Synthesis, characterization and in vitro cytotoxicity studies of platinum(IV) complexes with thiouracil ligands

Reactions of [PtMe3(bpy)(Me2CO)][BF4] (2) with the thionucleobases 2-thiouracil (s2Ura), 4-thiouracil (s4Ura) and 2,4-dithiouracil (s2s4Ura) resulted in the formation of complexes of the type [PtMe3(bpy)(L-κS)][BF4] (L = s2Ura, 3; s4Ura, 4; s2s4Ura, 5). The complexes were characterized by NMR spectroscopy (1H, 13C, 195Pt), IR spectroscopy as well as microanalyses. The coordination through the C4S groups (4, 5) was additionally confirmed by DFT calculations, where it was shown that these complexes [PtMe3(bpy)(L-κS4)]+ (L = s4Ura, s2s4Ura) are about 5.8 (4b) and 3.3 kcal/mol (5b), respectively, more stable than the respective complexes, having thiouracil ligands bound through the C2X groups (X = O, 4a; S, 5a). For [PtMe3(bpy)(s2Ura-κS2)][BF4] (3) no preferred coordination mode could be assigned solely based on DFT calculations. Analysis of NMR spectra showed the κS2 coordination. In vitro cytotoxic studies of complexes 3−5 on nine different cell lines (8505C, A253, FaDu, A431, A549, A2780, DLD-1, HCT-8, HT-29) revealed in most cases moderate activities. However, 3 and 5 showed significant activity towards A549 and A2780, respectively, possessing IC50 values comparable to those of cisplatin.
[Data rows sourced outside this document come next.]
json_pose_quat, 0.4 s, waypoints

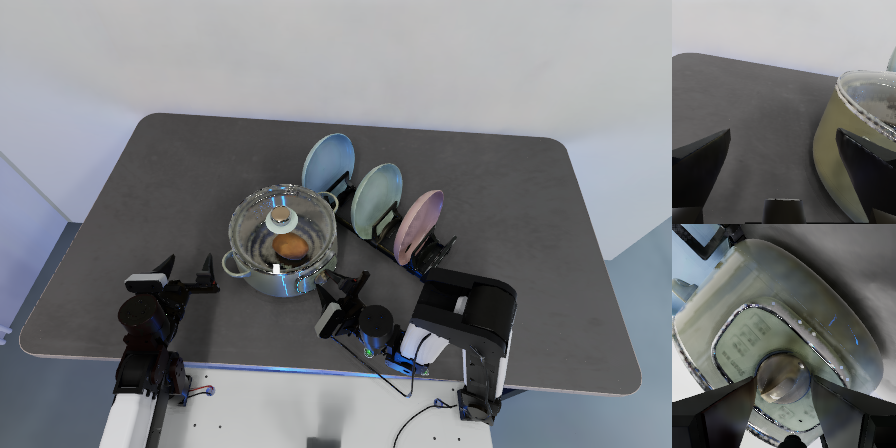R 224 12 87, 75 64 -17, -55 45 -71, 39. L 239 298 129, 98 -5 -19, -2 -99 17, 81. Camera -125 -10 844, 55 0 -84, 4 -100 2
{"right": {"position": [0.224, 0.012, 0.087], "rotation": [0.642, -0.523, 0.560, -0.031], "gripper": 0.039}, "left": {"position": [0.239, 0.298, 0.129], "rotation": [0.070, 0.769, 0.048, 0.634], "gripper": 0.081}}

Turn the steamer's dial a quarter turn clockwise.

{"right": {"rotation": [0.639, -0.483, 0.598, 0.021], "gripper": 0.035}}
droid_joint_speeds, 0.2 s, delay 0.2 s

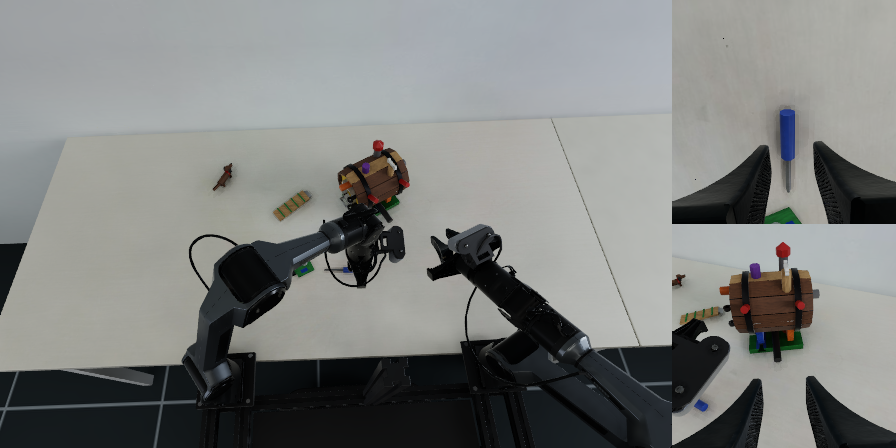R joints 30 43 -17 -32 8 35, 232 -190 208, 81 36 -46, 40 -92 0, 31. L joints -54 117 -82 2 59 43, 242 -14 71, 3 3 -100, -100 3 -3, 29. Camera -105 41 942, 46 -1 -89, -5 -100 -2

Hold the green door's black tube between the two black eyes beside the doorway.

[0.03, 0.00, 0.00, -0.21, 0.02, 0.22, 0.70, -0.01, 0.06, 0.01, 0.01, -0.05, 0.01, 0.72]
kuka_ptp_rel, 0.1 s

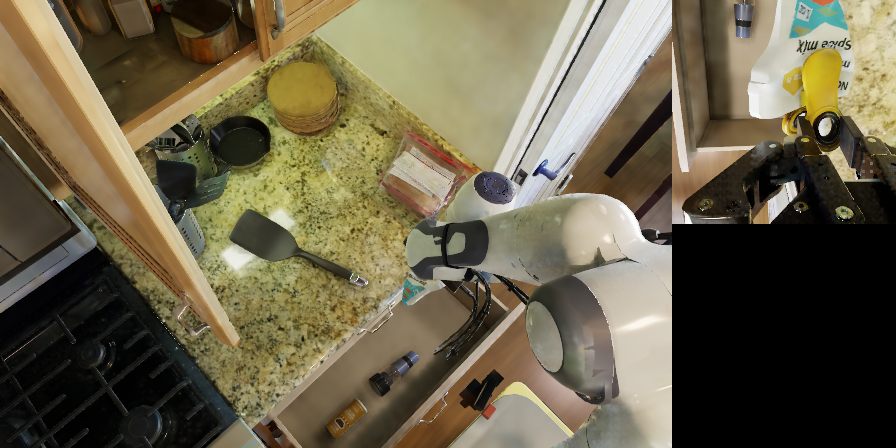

Cell cycle perturbations and trypan blue exclusion test on cancer cell line A431 using [PtMe3(bpy)(s2s4Ura-κS4)][BF4] (5) showed induction of apoptotic cell death. Furthermore, the reaction of [PtMe3(OAc-κ2O,O′)(Me2CO)] (6) with 4-thiouracil yielded the dinuclear complex [(PtMe3)2(μ-s4Ura–H)2] (7), which has been characterized by microanalysis, NMR (1H, 13C, 195Pt) and IR spectroscopy as well as ESI mass spectrometry. X-ray diffraction analysis of crystals yielded in an isolated case exhibited the presence of a hexanuclear thiouracilato platinum(IV) complex, possessing each three different kinds of methyl platinum(IV) moieties and 4-thiouracilato ligands. This exhibited the ability of 4-thiouracil platinum(IV) complexes to form multinuclear complexes.